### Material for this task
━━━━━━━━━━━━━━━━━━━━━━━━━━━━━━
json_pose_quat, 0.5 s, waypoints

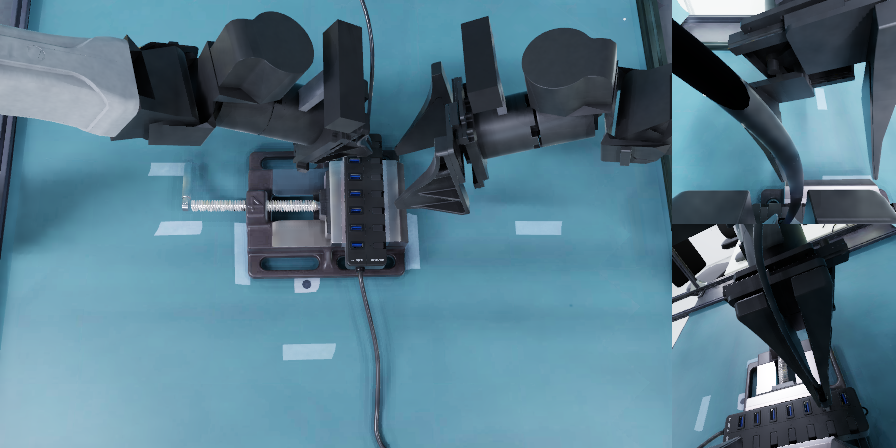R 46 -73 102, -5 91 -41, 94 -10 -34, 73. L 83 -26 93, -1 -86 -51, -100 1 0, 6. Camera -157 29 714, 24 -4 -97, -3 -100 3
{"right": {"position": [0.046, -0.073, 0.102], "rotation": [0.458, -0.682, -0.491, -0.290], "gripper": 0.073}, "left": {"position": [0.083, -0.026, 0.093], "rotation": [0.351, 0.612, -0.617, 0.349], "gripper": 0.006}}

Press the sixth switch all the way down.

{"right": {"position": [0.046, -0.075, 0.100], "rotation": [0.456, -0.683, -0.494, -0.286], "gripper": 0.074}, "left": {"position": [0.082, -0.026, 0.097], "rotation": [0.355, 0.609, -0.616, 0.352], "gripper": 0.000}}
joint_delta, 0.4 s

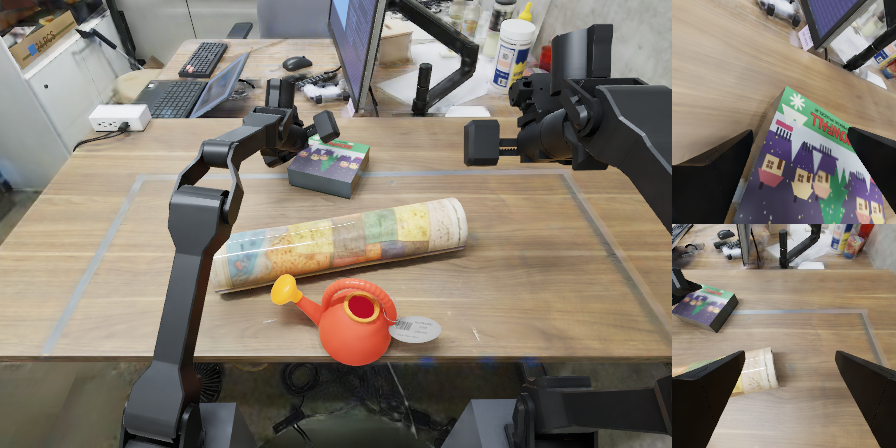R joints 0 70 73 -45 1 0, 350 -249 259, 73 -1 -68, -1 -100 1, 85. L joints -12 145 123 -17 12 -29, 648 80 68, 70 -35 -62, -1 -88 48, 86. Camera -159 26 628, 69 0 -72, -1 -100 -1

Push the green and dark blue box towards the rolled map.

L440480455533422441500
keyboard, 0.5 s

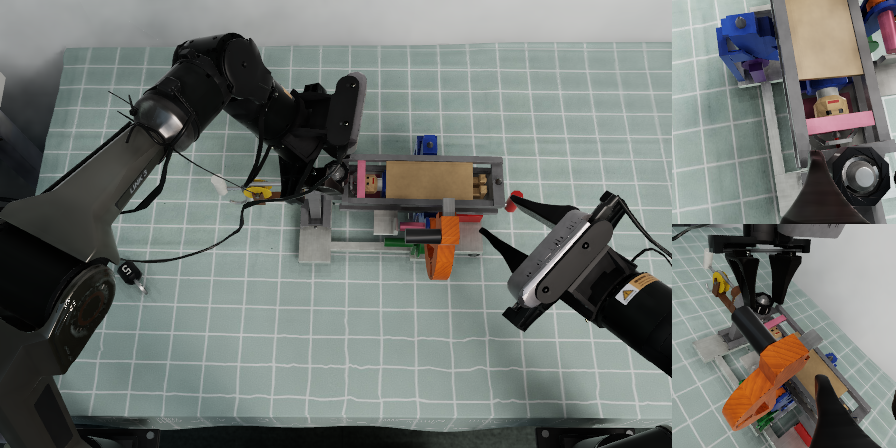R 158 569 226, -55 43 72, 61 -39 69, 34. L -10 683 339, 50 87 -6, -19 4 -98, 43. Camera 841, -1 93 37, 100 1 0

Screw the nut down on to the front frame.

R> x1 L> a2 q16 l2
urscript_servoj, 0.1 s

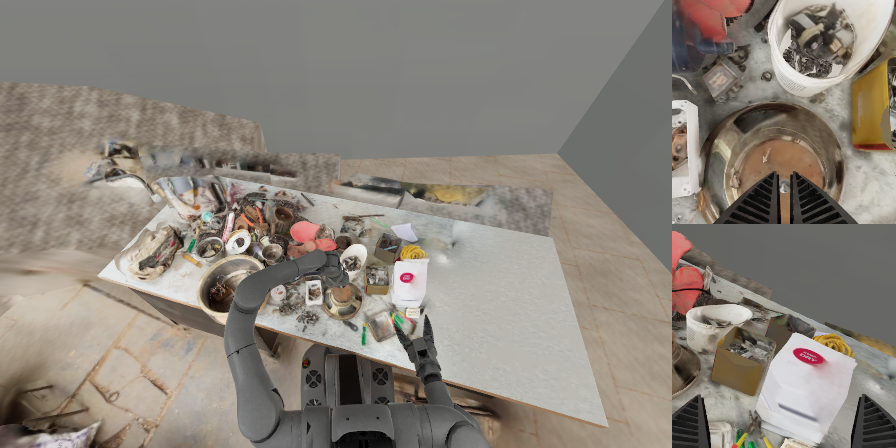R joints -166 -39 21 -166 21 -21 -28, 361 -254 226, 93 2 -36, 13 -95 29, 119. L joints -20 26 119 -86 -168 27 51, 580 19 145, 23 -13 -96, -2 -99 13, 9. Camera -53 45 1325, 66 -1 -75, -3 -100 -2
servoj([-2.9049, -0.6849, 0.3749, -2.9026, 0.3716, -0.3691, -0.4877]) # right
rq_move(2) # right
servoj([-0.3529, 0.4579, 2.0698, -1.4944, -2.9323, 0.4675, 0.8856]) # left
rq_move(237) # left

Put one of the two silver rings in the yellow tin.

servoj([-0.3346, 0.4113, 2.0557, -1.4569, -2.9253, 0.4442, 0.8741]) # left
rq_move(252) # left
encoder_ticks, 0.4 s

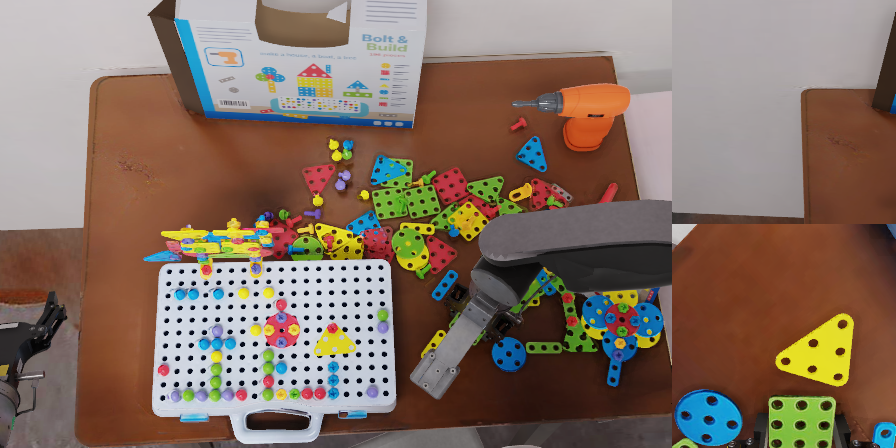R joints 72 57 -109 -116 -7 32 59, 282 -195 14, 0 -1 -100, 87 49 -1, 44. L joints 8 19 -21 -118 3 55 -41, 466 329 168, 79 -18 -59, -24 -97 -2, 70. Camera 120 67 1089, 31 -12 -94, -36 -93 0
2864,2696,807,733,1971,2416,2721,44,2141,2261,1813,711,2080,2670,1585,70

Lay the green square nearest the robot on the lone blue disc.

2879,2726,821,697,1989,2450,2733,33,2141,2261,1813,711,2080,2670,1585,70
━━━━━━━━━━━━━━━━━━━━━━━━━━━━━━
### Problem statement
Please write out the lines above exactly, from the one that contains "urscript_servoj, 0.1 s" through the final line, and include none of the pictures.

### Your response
urscript_servoj, 0.1 s

R joints -166 -39 21 -166 21 -21 -28, 361 -254 226, 93 2 -36, 13 -95 29, 119. L joints -20 26 119 -86 -168 27 51, 580 19 145, 23 -13 -96, -2 -99 13, 9. Camera -53 45 1325, 66 -1 -75, -3 -100 -2
servoj([-2.9049, -0.6849, 0.3749, -2.9026, 0.3716, -0.3691, -0.4877]) # right
rq_move(2) # right
servoj([-0.3529, 0.4579, 2.0698, -1.4944, -2.9323, 0.4675, 0.8856]) # left
rq_move(237) # left

Put one of the two silver rings in the yellow tin.

servoj([-0.3346, 0.4113, 2.0557, -1.4569, -2.9253, 0.4442, 0.8741]) # left
rq_move(252) # left
encoder_ticks, 0.4 s

R joints 72 57 -109 -116 -7 32 59, 282 -195 14, 0 -1 -100, 87 49 -1, 44. L joints 8 19 -21 -118 3 55 -41, 466 329 168, 79 -18 -59, -24 -97 -2, 70. Camera 120 67 1089, 31 -12 -94, -36 -93 0
2864,2696,807,733,1971,2416,2721,44,2141,2261,1813,711,2080,2670,1585,70

Lay the green square nearest the robot on the lone blue disc.

2879,2726,821,697,1989,2450,2733,33,2141,2261,1813,711,2080,2670,1585,70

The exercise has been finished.